Мне было сложно думать. Неожиданно в хаосе появился просвет. Я могу стать кем-то, кого я не презираю? Отвязаться от прошлого? Избавиться от избегания, нетерпения, ярости? Я спросил, что мне нужно начать читать.
— Фрейд. Начни с «Грусти и Меланхолии». Там Фрейд говорит: «Тени потерянных объектов накрывают эго.» Ты был накрыт этой тенью целый год.
— Какой тенью?
— Своей тенью.
Моя ячейка человечности, моя Бэрри. Как я вырос до того, чтобы любить ее, принимать ее, заботиться о ней за этот корежащий год.
— Я люблю тебя, — сказал я. — Я пережил этот кошмар лишь благодаря тебе.
— Частично да. И ты прав, эта интернатура была, как сборник детских кошмаров: агрессия, страх отомщения, а затем окончание, в котором ты не побеждаешь, но выживаешь. Это чистейшая тема Эдипа: мать, отец и ребенок.

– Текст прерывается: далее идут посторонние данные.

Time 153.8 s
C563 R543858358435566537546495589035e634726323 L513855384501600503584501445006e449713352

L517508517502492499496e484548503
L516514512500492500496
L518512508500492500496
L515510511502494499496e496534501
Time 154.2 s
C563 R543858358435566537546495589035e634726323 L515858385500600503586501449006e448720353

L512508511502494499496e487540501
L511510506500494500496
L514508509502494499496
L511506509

…Надеюсь ты закончишь хорошо и получишь бесценный опыт. Теперь ты можешь решить многие медицинские проблемы и еще столько всего нужно узнать. Я волнуюсь по поводу мирового экономического кризиса и теперь держать деньги в банке не имеет никакого смысла. Не знаю, что говорила тебе мать, но это было правдой и основой всего. Я знаю, что ты волнуешься о нас и это никогда не изменится. Расстояние и обстоятельства не дают нам видеться чаще и это неминуемо в наше время. Я хотел бы поиграть в гольф с моим старшим сыном и надеюсь, что это вскоре случиться. Моя страсть к этой игре бесконечна, и я наслаждаюсь этим…
24
Расставшиеся с иллюзиями, не желающие продолжать в качестве резидентов Дома, но и не знающие, что делать дальше, мы нуждались в помощи. Мы обратились к Толстяку. Во время ужина в десять мы спросили его, что нам делать.
— По поводу чего?
— Что делать первого июля. На какую специальность пойти.
— То, что все сейчас делают. Проведите симпозиум.

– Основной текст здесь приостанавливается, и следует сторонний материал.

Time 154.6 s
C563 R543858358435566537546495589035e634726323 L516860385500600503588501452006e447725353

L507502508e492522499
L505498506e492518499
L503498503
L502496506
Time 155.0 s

— На какую тему? — спросил Эдди, глаза которого были слегка расфокусированы из-за транквилизаторов.
— На тему «как выбрать специальность.» На какую же еще?
— А кто его проведет? — спросил Рант.
— Кто? — улыбнулся Толстяк. — Я. Звезда кишечных пробегов кинозвезд.
Слух быстро разошелся и в назначенный день студенты и терны всего Дома собрались вместе. Даже Гилхейни и Квик присоединились к нам. Переполненная комната затихла, и Толстяк начал:
— Система медицинского образования порочна. К тому моменту, когда мы понимаем, что не будем докторами из телевизора, раздевающими загорелых красоток, а будем докторами Дома, вручную раскупоривающими кишки гомеров, мы вложили слишком много, чтобы развернуться и уйти, что приводит нас к вашей патовой ситуации. Все должно быть наоборот. В первый день тернатуры приведите блюющего от страха студента ЛМИ к койке Оливии О. и отвратите будущих хирургов ее горбами, а будущих умников-терапевтов параметрами несовместимыми с жизнью и ее нежеланием ни умереть, ни излечиться. Даже будущие гинекологи, увидев поле своей будущей деятельности, обратятся дантистами. А потом и только потом тех, у кого хватит выдержки можно допускать для последующего обучения.